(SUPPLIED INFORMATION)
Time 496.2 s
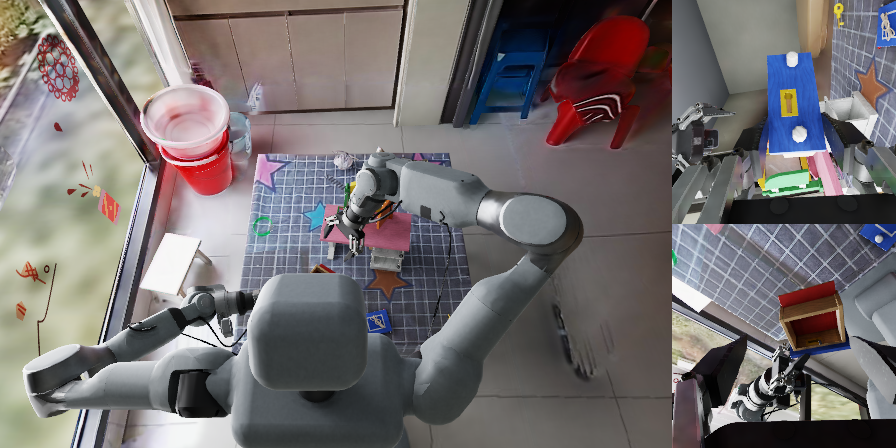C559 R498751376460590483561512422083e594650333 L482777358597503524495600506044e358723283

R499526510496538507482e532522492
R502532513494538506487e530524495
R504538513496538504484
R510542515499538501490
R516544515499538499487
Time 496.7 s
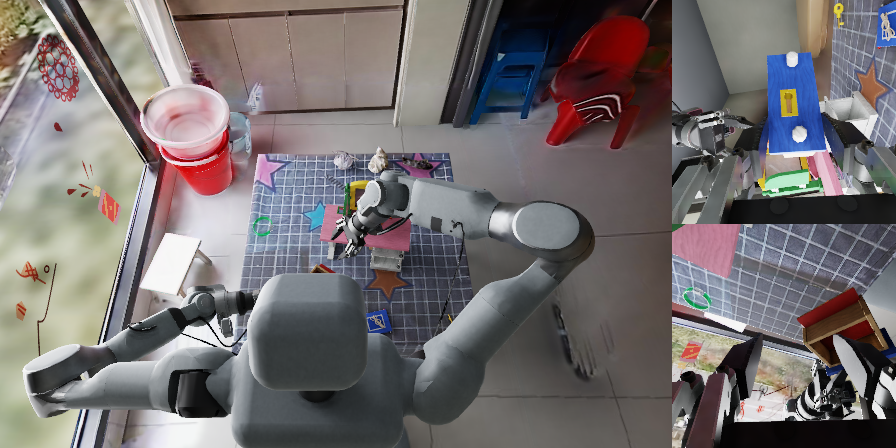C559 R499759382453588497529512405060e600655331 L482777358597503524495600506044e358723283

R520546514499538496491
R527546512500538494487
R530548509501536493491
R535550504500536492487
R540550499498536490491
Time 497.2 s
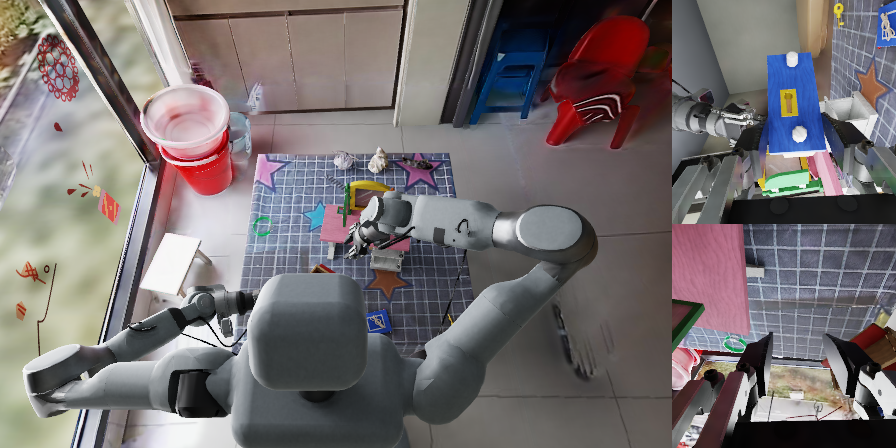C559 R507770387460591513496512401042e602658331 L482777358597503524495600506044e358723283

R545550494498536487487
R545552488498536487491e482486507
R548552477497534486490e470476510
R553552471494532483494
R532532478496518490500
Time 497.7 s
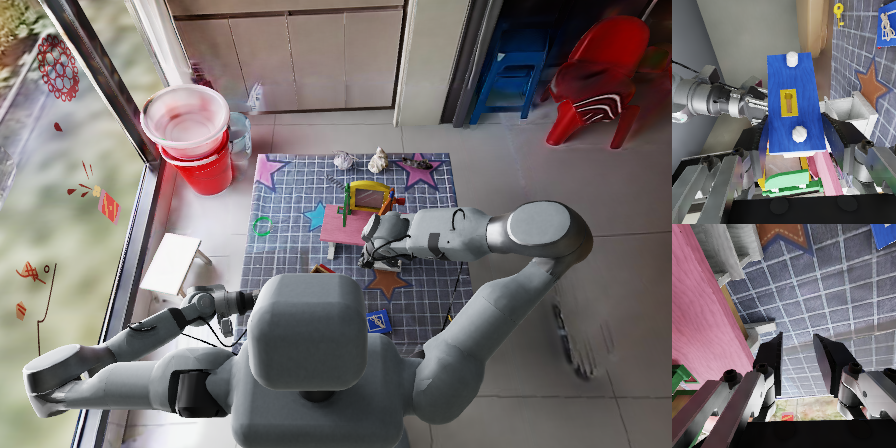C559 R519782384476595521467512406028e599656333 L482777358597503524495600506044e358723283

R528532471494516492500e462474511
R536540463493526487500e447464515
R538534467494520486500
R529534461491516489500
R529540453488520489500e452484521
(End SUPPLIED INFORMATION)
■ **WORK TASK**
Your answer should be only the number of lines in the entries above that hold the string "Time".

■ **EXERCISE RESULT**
4